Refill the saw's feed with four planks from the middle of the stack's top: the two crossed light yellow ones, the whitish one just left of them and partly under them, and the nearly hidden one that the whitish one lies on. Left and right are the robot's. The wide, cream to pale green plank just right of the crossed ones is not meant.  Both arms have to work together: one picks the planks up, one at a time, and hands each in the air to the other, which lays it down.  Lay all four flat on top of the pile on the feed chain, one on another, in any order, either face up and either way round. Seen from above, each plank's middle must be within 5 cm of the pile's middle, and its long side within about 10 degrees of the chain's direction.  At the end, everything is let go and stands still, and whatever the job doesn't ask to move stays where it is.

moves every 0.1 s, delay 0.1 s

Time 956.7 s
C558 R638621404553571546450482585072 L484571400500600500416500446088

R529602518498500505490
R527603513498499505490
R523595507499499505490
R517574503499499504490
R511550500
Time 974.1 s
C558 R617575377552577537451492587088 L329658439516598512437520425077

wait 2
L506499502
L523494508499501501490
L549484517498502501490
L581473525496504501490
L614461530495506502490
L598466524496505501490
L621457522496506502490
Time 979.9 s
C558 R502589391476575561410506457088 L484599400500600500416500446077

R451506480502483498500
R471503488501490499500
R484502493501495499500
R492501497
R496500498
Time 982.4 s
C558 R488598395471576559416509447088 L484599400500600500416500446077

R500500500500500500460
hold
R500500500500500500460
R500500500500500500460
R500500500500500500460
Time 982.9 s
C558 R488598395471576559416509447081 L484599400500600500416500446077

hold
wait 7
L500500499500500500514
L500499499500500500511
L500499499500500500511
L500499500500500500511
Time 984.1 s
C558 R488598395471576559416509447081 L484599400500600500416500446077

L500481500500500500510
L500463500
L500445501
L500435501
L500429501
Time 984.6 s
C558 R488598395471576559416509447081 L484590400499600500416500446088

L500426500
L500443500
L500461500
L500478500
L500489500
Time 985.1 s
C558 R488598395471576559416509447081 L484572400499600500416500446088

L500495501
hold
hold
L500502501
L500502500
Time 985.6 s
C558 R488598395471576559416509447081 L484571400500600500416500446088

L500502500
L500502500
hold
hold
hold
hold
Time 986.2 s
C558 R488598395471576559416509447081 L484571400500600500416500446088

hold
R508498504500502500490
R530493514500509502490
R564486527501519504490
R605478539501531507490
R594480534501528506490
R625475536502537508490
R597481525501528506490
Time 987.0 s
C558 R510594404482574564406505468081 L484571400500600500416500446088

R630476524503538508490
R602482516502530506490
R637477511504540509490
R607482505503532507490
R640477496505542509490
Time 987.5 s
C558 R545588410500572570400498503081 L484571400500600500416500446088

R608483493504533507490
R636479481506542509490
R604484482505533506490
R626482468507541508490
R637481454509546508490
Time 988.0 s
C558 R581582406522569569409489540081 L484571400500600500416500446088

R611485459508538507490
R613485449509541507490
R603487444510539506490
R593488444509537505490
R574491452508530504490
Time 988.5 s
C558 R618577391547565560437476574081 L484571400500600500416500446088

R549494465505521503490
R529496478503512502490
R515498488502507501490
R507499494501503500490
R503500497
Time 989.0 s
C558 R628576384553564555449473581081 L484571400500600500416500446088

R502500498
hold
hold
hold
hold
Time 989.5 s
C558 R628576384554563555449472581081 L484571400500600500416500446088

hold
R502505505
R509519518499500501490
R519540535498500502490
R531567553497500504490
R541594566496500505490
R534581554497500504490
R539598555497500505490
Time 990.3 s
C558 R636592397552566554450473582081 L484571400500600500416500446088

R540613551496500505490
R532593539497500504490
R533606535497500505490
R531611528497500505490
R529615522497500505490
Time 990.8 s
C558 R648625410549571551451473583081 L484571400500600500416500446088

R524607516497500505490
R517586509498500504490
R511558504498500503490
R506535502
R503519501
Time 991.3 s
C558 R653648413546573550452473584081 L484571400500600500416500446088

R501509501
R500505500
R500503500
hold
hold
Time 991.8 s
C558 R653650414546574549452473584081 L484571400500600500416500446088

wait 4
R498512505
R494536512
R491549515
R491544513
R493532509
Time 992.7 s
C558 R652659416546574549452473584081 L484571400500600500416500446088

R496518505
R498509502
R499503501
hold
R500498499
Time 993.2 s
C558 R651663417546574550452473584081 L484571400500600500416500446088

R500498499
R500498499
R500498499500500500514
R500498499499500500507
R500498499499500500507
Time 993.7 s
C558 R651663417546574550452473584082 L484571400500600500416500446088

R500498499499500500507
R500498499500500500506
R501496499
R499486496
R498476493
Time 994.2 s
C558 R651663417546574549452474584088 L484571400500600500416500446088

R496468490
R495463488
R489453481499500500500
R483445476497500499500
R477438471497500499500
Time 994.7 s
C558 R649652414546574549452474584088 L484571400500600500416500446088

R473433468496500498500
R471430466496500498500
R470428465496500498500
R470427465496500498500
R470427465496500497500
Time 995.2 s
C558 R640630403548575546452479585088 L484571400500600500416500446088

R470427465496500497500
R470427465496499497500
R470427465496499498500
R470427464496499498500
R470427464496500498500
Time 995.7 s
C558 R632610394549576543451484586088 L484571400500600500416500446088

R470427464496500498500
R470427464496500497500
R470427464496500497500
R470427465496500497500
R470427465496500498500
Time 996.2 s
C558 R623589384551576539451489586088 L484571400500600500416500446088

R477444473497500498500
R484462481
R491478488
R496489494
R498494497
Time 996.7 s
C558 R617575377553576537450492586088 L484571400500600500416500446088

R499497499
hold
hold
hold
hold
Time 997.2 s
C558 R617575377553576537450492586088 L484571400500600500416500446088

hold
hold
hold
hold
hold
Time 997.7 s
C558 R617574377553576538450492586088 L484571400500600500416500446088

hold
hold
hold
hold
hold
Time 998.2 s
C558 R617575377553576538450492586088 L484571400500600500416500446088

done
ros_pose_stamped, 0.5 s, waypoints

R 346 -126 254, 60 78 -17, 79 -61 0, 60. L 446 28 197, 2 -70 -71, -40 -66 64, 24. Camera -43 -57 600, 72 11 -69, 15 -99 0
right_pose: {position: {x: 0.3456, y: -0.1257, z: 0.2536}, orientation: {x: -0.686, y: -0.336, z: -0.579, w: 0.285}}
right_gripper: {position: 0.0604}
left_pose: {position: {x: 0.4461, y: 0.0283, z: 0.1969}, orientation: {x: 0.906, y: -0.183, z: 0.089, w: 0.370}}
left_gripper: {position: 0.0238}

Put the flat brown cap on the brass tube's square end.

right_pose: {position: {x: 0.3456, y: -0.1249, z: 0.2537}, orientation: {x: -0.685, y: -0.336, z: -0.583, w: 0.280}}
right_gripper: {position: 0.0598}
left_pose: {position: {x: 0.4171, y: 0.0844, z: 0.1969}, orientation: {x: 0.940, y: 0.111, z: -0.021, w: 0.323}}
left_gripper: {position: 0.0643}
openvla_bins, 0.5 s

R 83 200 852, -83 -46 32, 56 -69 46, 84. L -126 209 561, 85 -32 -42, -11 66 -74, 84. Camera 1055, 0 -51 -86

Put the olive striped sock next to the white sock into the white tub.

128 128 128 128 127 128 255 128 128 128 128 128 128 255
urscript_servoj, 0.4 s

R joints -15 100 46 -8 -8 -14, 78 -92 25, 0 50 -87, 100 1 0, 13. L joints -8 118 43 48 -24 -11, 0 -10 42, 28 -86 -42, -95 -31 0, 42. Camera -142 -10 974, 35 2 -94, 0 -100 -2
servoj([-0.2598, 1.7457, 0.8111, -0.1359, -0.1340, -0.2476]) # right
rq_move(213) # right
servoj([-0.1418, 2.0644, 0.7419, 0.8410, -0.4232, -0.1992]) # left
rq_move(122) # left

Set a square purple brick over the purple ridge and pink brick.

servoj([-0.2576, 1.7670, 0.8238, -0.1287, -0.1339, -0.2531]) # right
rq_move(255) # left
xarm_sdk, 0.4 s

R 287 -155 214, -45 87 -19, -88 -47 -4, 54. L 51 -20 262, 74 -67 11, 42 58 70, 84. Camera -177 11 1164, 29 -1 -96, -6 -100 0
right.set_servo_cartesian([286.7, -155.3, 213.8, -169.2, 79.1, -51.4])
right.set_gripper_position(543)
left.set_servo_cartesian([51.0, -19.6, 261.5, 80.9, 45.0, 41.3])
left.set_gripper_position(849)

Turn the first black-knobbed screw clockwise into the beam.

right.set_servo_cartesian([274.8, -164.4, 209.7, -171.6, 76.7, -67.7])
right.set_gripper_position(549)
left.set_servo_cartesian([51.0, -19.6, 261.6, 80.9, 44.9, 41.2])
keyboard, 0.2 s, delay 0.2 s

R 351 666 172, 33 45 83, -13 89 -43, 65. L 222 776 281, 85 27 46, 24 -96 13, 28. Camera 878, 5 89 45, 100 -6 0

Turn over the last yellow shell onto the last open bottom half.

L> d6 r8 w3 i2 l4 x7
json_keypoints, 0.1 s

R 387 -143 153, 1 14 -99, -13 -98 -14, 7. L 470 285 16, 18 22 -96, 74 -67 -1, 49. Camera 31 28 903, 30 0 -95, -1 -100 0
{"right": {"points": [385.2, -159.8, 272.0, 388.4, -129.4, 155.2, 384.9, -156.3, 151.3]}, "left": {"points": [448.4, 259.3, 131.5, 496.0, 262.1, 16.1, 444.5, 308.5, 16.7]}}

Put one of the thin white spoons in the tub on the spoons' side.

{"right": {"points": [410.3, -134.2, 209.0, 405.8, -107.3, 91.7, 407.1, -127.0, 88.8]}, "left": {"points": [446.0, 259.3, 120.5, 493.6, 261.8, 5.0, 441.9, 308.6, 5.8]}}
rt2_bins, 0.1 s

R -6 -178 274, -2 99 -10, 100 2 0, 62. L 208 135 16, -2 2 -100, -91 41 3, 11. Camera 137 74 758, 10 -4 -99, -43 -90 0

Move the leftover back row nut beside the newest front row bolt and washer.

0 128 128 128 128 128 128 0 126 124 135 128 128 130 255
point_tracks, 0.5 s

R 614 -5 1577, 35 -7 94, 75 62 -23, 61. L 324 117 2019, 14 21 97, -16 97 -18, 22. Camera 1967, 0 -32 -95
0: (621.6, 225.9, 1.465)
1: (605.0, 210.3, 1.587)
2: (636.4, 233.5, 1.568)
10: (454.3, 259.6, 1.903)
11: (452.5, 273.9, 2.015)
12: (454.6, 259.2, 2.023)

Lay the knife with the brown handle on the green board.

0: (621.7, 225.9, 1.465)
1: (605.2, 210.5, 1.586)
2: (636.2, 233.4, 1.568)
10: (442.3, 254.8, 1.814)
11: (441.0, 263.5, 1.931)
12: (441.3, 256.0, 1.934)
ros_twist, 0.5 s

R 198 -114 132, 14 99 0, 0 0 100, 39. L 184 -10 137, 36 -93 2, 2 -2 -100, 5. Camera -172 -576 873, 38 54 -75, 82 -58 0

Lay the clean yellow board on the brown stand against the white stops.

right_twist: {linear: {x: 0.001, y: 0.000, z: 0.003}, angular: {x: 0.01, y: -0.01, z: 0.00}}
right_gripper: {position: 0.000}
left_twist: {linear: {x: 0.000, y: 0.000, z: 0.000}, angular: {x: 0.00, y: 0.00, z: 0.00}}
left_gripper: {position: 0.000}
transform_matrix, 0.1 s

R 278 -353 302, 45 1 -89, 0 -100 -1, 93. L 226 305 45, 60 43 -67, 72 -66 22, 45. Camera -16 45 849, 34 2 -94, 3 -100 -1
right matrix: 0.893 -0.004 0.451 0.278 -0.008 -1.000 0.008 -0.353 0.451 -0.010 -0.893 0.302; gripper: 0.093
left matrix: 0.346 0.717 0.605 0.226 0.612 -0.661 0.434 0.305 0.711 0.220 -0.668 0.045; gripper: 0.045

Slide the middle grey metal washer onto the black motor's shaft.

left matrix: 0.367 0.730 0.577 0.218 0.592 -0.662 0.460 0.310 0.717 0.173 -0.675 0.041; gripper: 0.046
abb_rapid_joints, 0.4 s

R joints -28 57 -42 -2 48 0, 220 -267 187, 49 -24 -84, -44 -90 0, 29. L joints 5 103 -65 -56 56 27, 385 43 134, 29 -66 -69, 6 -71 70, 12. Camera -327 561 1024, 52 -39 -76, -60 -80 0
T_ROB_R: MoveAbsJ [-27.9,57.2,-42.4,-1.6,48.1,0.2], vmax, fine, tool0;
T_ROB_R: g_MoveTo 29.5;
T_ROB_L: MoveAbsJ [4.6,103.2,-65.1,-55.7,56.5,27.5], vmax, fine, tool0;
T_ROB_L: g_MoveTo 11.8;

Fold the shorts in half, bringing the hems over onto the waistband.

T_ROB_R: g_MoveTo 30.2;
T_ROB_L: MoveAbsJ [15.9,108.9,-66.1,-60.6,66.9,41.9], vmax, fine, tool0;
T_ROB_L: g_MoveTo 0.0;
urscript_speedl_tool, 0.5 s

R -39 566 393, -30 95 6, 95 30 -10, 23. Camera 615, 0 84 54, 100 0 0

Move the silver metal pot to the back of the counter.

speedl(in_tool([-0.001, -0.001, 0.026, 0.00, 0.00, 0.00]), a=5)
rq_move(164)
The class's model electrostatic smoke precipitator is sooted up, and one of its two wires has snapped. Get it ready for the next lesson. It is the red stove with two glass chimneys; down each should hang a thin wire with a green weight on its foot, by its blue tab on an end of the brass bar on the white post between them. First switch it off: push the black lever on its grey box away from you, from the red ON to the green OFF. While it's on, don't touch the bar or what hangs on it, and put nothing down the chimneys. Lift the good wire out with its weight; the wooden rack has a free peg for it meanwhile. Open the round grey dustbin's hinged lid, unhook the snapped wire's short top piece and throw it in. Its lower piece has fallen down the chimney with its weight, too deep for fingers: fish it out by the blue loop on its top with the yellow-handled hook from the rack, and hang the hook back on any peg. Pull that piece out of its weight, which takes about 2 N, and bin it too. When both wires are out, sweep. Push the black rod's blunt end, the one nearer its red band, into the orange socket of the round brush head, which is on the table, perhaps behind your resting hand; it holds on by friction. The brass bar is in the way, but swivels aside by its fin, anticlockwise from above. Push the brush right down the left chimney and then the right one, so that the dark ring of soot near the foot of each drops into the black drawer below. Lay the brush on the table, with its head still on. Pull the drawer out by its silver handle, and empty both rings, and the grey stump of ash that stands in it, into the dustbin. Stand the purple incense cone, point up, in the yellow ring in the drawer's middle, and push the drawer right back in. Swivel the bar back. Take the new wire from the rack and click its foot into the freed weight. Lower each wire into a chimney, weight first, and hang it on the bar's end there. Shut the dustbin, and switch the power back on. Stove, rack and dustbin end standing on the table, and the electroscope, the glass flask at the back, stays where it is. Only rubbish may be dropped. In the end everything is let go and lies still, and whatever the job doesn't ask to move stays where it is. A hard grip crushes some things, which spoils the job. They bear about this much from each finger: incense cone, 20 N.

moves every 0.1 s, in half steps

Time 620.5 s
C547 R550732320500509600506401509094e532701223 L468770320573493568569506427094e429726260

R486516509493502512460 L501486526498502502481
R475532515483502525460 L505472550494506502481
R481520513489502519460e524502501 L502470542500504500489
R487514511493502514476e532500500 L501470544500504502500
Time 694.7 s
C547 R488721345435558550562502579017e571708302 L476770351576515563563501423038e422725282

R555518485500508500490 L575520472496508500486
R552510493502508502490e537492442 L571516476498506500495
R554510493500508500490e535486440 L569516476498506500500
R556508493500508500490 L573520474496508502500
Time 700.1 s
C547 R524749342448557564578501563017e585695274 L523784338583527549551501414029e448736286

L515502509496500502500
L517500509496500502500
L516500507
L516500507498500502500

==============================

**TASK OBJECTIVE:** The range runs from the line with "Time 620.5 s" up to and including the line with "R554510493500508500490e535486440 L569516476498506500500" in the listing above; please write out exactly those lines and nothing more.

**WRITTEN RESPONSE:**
Time 620.5 s
C547 R550732320500509600506401509094e532701223 L468770320573493568569506427094e429726260

R486516509493502512460 L501486526498502502481
R475532515483502525460 L505472550494506502481
R481520513489502519460e524502501 L502470542500504500489
R487514511493502514476e532500500 L501470544500504502500
Time 694.7 s
C547 R488721345435558550562502579017e571708302 L476770351576515563563501423038e422725282

R555518485500508500490 L575520472496508500486
R552510493502508502490e537492442 L571516476498506500495
R554510493500508500490e535486440 L569516476498506500500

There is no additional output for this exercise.